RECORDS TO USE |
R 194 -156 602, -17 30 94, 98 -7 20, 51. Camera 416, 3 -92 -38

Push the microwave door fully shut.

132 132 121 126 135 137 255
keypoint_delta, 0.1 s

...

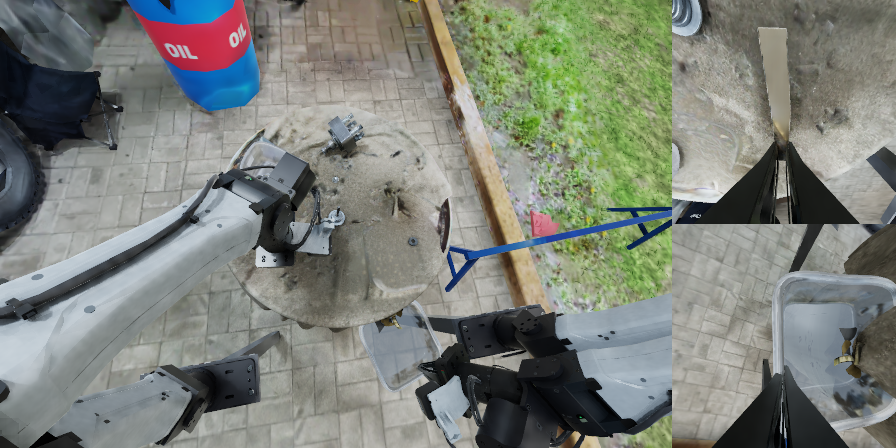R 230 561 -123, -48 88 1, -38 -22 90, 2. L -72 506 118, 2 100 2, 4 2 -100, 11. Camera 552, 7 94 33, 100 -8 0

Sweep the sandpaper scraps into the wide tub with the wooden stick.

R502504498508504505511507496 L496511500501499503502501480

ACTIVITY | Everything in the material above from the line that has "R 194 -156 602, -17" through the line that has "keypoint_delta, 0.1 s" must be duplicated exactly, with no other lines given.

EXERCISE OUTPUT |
R 194 -156 602, -17 30 94, 98 -7 20, 51. Camera 416, 3 -92 -38

Push the microwave door fully shut.

132 132 121 126 135 137 255
keypoint_delta, 0.1 s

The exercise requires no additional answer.